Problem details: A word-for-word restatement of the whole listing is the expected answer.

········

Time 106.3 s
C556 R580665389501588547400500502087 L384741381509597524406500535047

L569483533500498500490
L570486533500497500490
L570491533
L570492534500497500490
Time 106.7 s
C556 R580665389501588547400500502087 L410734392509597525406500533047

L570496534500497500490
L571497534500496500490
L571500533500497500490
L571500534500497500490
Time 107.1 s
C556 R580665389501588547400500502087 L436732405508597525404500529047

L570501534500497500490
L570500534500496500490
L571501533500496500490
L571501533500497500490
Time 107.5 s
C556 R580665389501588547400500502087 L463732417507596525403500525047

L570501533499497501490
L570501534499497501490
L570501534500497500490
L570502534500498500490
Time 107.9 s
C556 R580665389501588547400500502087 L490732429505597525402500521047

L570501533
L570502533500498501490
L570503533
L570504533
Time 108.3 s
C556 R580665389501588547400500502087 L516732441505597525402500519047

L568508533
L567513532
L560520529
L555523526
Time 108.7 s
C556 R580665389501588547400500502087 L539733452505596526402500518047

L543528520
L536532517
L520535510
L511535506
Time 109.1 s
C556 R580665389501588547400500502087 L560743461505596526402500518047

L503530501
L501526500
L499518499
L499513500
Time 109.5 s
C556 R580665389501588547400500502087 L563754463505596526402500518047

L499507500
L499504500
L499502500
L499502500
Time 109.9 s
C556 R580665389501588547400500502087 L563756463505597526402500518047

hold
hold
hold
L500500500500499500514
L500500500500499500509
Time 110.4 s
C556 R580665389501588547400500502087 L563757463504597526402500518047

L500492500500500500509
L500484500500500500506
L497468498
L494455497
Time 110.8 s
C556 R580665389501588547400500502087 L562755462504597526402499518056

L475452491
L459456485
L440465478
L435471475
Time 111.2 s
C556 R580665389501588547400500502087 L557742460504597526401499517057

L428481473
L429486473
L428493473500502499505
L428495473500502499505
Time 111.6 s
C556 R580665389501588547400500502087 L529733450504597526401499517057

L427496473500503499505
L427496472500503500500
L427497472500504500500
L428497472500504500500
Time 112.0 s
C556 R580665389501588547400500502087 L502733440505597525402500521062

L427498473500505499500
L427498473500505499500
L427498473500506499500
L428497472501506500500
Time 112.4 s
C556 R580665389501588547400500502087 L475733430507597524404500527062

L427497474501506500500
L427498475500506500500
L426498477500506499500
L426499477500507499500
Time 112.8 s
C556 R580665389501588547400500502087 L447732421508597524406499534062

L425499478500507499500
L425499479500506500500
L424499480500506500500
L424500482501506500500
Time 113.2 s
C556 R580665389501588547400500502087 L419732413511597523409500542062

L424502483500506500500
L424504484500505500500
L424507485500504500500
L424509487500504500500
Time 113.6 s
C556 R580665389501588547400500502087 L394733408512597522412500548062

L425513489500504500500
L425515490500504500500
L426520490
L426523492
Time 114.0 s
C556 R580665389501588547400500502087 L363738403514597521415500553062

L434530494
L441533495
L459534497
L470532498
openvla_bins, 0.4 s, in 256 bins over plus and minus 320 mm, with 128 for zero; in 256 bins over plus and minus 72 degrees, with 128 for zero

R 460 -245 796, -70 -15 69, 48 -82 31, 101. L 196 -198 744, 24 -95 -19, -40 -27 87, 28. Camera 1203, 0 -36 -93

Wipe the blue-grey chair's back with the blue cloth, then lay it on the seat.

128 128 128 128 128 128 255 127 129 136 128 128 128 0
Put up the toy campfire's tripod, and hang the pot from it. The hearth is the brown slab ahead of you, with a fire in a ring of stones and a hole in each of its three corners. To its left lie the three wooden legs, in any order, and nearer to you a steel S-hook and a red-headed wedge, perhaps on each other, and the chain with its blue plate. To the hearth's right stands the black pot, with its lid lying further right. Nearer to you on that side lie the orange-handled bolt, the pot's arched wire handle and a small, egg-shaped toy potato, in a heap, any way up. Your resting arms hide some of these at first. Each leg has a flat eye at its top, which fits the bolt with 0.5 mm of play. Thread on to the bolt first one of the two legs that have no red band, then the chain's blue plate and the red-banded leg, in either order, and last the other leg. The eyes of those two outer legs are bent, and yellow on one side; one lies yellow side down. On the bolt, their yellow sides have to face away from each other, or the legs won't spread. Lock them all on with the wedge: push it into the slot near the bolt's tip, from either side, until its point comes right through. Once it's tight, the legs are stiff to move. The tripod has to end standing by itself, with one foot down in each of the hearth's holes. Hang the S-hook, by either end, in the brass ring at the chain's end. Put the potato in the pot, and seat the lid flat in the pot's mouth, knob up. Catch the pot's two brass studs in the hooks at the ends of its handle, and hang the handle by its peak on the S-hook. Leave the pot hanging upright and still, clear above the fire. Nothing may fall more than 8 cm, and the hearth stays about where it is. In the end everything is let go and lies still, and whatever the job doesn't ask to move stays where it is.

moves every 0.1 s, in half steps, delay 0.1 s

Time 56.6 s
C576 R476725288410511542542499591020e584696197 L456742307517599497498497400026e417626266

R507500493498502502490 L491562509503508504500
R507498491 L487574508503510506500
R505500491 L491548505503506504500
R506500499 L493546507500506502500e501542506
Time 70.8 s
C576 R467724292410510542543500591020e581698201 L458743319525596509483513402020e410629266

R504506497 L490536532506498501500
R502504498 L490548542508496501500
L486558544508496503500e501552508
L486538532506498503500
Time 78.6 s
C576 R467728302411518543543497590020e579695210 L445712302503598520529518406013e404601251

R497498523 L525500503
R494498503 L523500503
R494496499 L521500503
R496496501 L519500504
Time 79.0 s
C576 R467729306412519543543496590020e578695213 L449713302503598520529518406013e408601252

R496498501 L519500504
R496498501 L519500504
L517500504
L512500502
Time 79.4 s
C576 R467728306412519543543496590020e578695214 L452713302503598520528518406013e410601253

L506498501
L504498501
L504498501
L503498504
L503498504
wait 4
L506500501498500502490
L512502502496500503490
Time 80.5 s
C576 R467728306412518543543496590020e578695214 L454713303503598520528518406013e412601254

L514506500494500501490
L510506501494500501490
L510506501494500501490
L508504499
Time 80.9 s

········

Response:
Time 106.3 s
C556 R580665389501588547400500502087 L384741381509597524406500535047

L569483533500498500490
L570486533500497500490
L570491533
L570492534500497500490
Time 106.7 s
C556 R580665389501588547400500502087 L410734392509597525406500533047

L570496534500497500490
L571497534500496500490
L571500533500497500490
L571500534500497500490
Time 107.1 s
C556 R580665389501588547400500502087 L436732405508597525404500529047

L570501534500497500490
L570500534500496500490
L571501533500496500490
L571501533500497500490
Time 107.5 s
C556 R580665389501588547400500502087 L463732417507596525403500525047

L570501533499497501490
L570501534499497501490
L570501534500497500490
L570502534500498500490
Time 107.9 s
C556 R580665389501588547400500502087 L490732429505597525402500521047

L570501533
L570502533500498501490
L570503533
L570504533
Time 108.3 s
C556 R580665389501588547400500502087 L516732441505597525402500519047

L568508533
L567513532
L560520529
L555523526
Time 108.7 s
C556 R580665389501588547400500502087 L539733452505596526402500518047

L543528520
L536532517
L520535510
L511535506
Time 109.1 s
C556 R580665389501588547400500502087 L560743461505596526402500518047

L503530501
L501526500
L499518499
L499513500
Time 109.5 s
C556 R580665389501588547400500502087 L563754463505596526402500518047

L499507500
L499504500
L499502500
L499502500
Time 109.9 s
C556 R580665389501588547400500502087 L563756463505597526402500518047

hold
hold
hold
L500500500500499500514
L500500500500499500509
Time 110.4 s
C556 R580665389501588547400500502087 L563757463504597526402500518047

L500492500500500500509
L500484500500500500506
L497468498
L494455497
Time 110.8 s
C556 R580665389501588547400500502087 L562755462504597526402499518056

L475452491
L459456485
L440465478
L435471475
Time 111.2 s
C556 R580665389501588547400500502087 L557742460504597526401499517057

L428481473
L429486473
L428493473500502499505
L428495473500502499505
Time 111.6 s
C556 R580665389501588547400500502087 L529733450504597526401499517057

L427496473500503499505
L427496472500503500500
L427497472500504500500
L428497472500504500500
Time 112.0 s
C556 R580665389501588547400500502087 L502733440505597525402500521062

L427498473500505499500
L427498473500505499500
L427498473500506499500
L428497472501506500500
Time 112.4 s
C556 R580665389501588547400500502087 L475733430507597524404500527062

L427497474501506500500
L427498475500506500500
L426498477500506499500
L426499477500507499500
Time 112.8 s
C556 R580665389501588547400500502087 L447732421508597524406499534062

L425499478500507499500
L425499479500506500500
L424499480500506500500
L424500482501506500500
Time 113.2 s
C556 R580665389501588547400500502087 L419732413511597523409500542062

L424502483500506500500
L424504484500505500500
L424507485500504500500
L424509487500504500500
Time 113.6 s
C556 R580665389501588547400500502087 L394733408512597522412500548062

L425513489500504500500
L425515490500504500500
L426520490
L426523492
Time 114.0 s
C556 R580665389501588547400500502087 L363738403514597521415500553062

L434530494
L441533495
L459534497
L470532498
openvla_bins, 0.4 s, in 256 bins over plus and minus 320 mm, with 128 for zero; in 256 bins over plus and minus 72 degrees, with 128 for zero

R 460 -245 796, -70 -15 69, 48 -82 31, 101. L 196 -198 744, 24 -95 -19, -40 -27 87, 28. Camera 1203, 0 -36 -93

Wipe the blue-grey chair's back with the blue cloth, then lay it on the seat.

128 128 128 128 128 128 255 127 129 136 128 128 128 0
Put up the toy campfire's tripod, and hang the pot from it. The hearth is the brown slab ahead of you, with a fire in a ring of stones and a hole in each of its three corners. To its left lie the three wooden legs, in any order, and nearer to you a steel S-hook and a red-headed wedge, perhaps on each other, and the chain with its blue plate. To the hearth's right stands the black pot, with its lid lying further right. Nearer to you on that side lie the orange-handled bolt, the pot's arched wire handle and a small, egg-shaped toy potato, in a heap, any way up. Your resting arms hide some of these at first. Each leg has a flat eye at its top, which fits the bolt with 0.5 mm of play. Thread on to the bolt first one of the two legs that have no red band, then the chain's blue plate and the red-banded leg, in either order, and last the other leg. The eyes of those two outer legs are bent, and yellow on one side; one lies yellow side down. On the bolt, their yellow sides have to face away from each other, or the legs won't spread. Lock them all on with the wedge: push it into the slot near the bolt's tip, from either side, until its point comes right through. Once it's tight, the legs are stiff to move. The tripod has to end standing by itself, with one foot down in each of the hearth's holes. Hang the S-hook, by either end, in the brass ring at the chain's end. Put the potato in the pot, and seat the lid flat in the pot's mouth, knob up. Catch the pot's two brass studs in the hooks at the ends of its handle, and hang the handle by its peak on the S-hook. Leave the pot hanging upright and still, clear above the fire. Nothing may fall more than 8 cm, and the hearth stays about where it is. In the end everything is let go and lies still, and whatever the job doesn't ask to move stays where it is.

moves every 0.1 s, in half steps, delay 0.1 s

Time 56.6 s
C576 R476725288410511542542499591020e584696197 L456742307517599497498497400026e417626266

R507500493498502502490 L491562509503508504500
R507498491 L487574508503510506500
R505500491 L491548505503506504500
R506500499 L493546507500506502500e501542506
Time 70.8 s
C576 R467724292410510542543500591020e581698201 L458743319525596509483513402020e410629266

R504506497 L490536532506498501500
R502504498 L490548542508496501500
L486558544508496503500e501552508
L486538532506498503500
Time 78.6 s
C576 R467728302411518543543497590020e579695210 L445712302503598520529518406013e404601251

R497498523 L525500503
R494498503 L523500503
R494496499 L521500503
R496496501 L519500504
Time 79.0 s
C576 R467729306412519543543496590020e578695213 L449713302503598520529518406013e408601252

R496498501 L519500504
R496498501 L519500504
L517500504
L512500502
Time 79.4 s
C576 R467728306412519543543496590020e578695214 L452713302503598520528518406013e410601253

L506498501
L504498501
L504498501
L503498504
L503498504
wait 4
L506500501498500502490
L512502502496500503490
Time 80.5 s
C576 R467728306412518543543496590020e578695214 L454713303503598520528518406013e412601254

L514506500494500501490
L510506501494500501490
L510506501494500501490
L508504499
Time 80.9 s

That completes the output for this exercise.